Anger pressed the woman’s lips into a thin line.
“Your teaching days are over, I’m afraid,” she said and raised both hands. The air shimmered for a moment as swords composed of forcefield energy and holographic illusion appeared.
“No,” he replied, “they’re not.” He raised his right hand to reveal a concealed device, small enough to be easily hidden in the palm of his hand. Similar in appearance to the communication device Ben had used earlier, it resembled a worn stone.

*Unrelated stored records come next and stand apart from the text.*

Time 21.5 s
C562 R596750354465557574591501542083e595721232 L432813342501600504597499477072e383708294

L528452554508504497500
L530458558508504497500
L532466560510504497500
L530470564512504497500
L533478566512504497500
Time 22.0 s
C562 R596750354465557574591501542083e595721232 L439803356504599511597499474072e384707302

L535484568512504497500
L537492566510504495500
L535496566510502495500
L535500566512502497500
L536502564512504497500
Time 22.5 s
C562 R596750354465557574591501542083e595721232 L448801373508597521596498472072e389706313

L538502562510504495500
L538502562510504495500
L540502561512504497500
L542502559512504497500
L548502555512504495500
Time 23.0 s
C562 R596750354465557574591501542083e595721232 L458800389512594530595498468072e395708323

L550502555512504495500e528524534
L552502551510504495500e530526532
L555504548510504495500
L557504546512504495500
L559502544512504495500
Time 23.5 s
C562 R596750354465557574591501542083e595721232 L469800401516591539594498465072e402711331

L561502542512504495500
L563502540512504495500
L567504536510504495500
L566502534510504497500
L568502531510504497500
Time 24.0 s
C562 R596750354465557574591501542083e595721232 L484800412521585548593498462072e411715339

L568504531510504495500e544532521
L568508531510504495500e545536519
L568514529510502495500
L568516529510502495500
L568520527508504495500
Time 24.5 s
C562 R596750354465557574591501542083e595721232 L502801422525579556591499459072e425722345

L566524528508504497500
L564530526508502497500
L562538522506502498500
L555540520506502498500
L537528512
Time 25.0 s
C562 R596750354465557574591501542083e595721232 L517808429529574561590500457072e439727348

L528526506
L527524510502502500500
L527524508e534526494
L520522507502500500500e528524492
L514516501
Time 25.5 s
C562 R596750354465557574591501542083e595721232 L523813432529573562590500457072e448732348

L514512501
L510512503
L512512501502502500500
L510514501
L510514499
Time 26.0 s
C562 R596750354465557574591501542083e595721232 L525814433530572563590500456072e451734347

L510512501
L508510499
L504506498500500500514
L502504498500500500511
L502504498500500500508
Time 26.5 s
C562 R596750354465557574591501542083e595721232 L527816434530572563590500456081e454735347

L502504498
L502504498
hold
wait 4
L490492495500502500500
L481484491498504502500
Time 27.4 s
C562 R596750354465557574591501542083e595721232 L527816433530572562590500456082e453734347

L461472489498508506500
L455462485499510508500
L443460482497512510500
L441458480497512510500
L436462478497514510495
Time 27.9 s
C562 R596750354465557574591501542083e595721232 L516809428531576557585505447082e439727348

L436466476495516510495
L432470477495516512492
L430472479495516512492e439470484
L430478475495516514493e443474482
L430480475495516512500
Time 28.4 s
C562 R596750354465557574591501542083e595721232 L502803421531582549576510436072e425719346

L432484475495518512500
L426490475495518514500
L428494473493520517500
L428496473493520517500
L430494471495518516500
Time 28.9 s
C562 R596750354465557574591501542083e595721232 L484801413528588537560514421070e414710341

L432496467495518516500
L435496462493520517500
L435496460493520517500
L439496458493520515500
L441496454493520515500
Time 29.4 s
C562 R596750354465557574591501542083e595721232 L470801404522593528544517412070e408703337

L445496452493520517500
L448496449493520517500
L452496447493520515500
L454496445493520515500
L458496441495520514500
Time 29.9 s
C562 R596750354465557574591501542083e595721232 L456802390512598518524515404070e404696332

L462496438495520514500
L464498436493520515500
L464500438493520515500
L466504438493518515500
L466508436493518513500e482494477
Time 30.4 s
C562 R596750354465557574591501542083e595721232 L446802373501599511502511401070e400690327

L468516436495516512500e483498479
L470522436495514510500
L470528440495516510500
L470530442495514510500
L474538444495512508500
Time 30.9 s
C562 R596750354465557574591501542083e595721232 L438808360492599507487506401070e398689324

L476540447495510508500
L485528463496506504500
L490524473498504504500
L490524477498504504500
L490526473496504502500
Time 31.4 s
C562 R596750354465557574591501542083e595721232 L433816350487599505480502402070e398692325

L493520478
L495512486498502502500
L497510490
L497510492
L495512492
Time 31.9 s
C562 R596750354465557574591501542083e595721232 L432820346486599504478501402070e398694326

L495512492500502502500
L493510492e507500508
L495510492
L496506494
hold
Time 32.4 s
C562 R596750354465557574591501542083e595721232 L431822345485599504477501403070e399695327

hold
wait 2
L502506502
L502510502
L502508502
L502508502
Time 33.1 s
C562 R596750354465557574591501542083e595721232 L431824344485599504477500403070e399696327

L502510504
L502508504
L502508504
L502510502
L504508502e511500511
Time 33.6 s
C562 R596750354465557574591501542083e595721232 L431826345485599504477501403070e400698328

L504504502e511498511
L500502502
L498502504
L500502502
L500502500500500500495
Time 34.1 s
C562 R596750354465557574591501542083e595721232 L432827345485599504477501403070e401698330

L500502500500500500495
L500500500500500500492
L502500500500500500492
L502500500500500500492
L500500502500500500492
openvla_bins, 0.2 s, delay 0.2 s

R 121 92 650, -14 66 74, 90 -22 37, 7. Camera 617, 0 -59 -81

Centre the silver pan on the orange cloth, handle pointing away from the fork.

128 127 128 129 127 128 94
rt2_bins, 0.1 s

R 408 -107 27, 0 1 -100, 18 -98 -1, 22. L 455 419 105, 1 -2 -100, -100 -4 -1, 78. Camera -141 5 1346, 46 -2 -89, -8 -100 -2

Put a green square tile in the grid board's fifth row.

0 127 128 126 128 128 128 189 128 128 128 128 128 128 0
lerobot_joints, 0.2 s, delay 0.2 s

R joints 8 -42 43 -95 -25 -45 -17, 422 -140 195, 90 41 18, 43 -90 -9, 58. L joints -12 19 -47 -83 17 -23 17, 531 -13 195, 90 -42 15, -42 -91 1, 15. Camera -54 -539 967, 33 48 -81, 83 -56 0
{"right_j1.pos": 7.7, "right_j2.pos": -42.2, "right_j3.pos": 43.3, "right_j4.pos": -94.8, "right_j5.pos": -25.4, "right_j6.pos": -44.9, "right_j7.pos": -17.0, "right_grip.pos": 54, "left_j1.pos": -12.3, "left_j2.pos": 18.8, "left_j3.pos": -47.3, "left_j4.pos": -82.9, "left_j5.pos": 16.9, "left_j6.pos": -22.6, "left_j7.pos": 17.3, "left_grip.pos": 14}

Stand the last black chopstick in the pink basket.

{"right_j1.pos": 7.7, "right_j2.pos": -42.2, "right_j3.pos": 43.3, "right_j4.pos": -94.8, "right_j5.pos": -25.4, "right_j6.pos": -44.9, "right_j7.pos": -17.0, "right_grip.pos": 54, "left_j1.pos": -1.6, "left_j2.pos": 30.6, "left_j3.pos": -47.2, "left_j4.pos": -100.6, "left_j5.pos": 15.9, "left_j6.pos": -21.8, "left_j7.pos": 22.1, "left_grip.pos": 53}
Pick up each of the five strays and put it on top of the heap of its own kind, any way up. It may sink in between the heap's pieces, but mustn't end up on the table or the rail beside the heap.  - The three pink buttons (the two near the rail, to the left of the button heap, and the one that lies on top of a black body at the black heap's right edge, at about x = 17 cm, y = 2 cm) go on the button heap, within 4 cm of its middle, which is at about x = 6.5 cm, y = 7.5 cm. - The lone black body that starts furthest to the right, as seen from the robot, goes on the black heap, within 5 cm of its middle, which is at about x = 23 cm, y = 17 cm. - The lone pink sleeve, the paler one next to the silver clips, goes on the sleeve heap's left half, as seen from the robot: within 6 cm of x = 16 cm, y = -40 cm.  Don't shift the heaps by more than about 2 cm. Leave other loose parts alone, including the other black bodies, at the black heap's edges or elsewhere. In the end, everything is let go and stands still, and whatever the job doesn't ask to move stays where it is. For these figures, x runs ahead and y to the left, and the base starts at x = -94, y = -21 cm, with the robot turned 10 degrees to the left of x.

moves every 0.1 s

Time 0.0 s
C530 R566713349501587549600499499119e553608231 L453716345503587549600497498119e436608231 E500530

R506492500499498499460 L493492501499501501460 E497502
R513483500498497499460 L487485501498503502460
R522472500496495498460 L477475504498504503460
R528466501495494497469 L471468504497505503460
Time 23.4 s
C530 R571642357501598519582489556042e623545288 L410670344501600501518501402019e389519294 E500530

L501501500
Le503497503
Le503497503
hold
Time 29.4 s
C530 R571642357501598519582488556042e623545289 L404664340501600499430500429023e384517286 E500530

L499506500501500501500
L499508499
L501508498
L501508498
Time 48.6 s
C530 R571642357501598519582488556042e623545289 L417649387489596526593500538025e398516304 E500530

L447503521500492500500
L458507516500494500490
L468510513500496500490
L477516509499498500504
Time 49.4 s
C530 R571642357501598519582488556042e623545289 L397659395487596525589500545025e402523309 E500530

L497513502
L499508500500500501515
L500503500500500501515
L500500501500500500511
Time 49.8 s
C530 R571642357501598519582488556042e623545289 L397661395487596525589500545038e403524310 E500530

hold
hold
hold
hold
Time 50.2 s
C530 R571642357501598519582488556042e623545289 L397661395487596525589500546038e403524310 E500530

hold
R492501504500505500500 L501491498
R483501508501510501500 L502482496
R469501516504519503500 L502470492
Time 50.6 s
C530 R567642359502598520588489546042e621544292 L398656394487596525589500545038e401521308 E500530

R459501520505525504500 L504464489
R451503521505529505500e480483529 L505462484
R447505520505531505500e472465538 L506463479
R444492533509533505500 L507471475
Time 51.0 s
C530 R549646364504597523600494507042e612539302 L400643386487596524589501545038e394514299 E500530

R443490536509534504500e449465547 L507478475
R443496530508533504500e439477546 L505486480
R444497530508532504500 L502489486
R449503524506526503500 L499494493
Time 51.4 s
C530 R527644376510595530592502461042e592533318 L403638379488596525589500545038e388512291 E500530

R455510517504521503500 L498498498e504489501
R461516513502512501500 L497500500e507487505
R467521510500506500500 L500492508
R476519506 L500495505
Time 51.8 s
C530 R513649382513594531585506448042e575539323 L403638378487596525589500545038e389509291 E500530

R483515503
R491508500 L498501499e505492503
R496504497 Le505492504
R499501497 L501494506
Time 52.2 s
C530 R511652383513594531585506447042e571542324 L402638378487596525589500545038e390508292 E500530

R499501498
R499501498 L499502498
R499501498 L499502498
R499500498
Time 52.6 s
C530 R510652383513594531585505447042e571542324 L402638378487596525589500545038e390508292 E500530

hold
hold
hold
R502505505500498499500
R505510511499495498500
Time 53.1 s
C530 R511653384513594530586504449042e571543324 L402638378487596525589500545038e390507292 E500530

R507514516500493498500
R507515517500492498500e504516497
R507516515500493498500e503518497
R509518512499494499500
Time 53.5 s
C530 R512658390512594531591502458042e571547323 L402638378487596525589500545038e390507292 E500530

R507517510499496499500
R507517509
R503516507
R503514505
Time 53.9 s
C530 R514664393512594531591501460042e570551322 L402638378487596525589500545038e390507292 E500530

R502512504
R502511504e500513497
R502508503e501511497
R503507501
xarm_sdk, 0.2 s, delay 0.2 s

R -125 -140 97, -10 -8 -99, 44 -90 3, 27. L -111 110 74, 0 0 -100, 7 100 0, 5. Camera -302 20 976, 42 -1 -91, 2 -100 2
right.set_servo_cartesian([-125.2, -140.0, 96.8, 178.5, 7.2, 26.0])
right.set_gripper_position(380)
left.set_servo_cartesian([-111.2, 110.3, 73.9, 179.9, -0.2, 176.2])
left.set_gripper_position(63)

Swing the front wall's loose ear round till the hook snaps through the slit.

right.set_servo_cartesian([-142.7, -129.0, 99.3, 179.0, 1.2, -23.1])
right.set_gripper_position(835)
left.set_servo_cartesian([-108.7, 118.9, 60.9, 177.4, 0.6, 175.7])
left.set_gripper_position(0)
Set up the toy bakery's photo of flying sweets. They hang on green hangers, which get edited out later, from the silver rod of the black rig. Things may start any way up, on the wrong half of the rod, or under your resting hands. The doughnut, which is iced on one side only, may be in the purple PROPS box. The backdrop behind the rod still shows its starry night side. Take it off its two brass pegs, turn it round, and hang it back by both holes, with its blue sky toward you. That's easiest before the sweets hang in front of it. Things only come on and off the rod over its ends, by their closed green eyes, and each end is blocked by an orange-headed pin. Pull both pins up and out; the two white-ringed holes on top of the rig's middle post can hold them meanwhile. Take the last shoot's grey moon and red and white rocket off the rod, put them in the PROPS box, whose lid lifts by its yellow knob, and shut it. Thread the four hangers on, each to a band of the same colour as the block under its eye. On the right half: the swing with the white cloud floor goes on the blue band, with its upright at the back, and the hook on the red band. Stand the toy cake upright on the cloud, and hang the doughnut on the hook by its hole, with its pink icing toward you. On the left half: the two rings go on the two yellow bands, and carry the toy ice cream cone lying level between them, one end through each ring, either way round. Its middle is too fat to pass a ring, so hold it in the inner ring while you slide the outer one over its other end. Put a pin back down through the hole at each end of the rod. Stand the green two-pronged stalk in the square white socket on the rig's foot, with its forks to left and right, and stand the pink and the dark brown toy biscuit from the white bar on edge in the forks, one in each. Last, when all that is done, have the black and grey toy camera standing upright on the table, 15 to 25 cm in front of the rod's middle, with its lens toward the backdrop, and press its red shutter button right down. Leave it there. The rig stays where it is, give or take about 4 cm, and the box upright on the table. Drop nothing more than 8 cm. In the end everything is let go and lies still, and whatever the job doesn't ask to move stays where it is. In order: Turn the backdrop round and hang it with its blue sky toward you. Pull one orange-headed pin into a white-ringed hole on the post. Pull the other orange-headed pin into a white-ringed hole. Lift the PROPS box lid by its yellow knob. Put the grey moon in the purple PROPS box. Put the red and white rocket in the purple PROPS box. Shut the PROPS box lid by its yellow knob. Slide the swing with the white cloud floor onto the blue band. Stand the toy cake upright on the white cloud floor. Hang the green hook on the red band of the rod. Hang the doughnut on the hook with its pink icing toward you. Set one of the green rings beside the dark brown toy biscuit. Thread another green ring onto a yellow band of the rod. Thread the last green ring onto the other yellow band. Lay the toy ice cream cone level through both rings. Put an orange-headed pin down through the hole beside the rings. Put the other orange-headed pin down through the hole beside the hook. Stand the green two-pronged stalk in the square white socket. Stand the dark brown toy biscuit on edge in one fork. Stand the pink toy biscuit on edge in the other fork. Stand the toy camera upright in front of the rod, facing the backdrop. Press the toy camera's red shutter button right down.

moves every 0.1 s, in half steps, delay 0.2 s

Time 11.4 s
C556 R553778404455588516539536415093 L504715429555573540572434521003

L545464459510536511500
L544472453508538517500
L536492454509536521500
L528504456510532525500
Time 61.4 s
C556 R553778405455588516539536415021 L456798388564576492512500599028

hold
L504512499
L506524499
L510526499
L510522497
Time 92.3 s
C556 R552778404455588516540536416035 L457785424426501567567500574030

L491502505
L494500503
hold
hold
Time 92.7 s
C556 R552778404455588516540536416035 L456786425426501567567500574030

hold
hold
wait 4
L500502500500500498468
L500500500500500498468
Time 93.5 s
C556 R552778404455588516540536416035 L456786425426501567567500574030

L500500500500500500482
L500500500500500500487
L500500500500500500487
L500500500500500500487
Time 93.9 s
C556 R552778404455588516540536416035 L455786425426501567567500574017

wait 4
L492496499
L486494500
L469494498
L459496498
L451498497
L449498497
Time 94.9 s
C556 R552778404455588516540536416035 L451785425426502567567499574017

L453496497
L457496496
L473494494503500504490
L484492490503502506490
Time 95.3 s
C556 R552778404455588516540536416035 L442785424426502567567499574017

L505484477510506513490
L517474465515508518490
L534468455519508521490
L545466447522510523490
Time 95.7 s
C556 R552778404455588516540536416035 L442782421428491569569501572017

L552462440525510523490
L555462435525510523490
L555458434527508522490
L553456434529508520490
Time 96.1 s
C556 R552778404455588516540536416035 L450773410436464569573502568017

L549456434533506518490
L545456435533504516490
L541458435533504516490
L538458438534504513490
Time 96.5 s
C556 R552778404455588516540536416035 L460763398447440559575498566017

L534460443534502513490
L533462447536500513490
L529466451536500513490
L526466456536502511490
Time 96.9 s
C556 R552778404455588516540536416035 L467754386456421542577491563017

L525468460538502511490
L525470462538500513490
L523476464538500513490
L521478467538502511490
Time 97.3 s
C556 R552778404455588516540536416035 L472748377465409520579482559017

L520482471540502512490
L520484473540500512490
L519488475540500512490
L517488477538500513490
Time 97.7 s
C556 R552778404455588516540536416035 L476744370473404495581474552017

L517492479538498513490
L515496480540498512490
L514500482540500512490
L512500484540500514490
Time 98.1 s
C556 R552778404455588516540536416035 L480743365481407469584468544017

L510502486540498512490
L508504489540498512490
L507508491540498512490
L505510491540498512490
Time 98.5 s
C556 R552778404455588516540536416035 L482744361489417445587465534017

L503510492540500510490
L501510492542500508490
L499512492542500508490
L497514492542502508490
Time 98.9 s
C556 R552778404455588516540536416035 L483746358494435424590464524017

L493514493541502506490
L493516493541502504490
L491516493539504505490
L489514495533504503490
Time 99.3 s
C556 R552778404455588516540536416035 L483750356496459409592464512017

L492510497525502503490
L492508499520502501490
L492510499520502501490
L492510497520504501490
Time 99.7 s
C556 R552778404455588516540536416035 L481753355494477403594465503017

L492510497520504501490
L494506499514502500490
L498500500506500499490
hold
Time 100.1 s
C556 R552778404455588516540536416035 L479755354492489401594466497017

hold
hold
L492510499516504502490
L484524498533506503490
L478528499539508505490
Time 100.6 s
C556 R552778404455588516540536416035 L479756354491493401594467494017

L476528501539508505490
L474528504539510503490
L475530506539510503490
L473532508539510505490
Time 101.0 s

“This was confiscated from a blasphemer,” he explained. “It renders the victim helpless for a short time. Once unconscious, you will be dealt with … permanently.”
One of the alien’s thumbs pressed down on the trigger at the back of the thing. Nothing happened. The old woman didn’t shake uncontrollably as her muscles contracted and relaxed in rapid succession. She didn’t collapse to the floor, helpless. Instead, she just stood there, smiling.
“Neural Jammers don’t work on me,” she explained. Then she moved, faster than was humanly possible. Her body wasn’t flesh and blood, you see, but the high-tech projection of a remote-control drone.
“How?” he managed to ask before twin swords bit into his neck and his head dropped to the floor.
“How?” she addressed the severed head as life faded from alien eyes. “Simple,” Mrs. Smith explained with a triumphant smile. “I’m not really here. In fact, you might say that I don’t even exist.”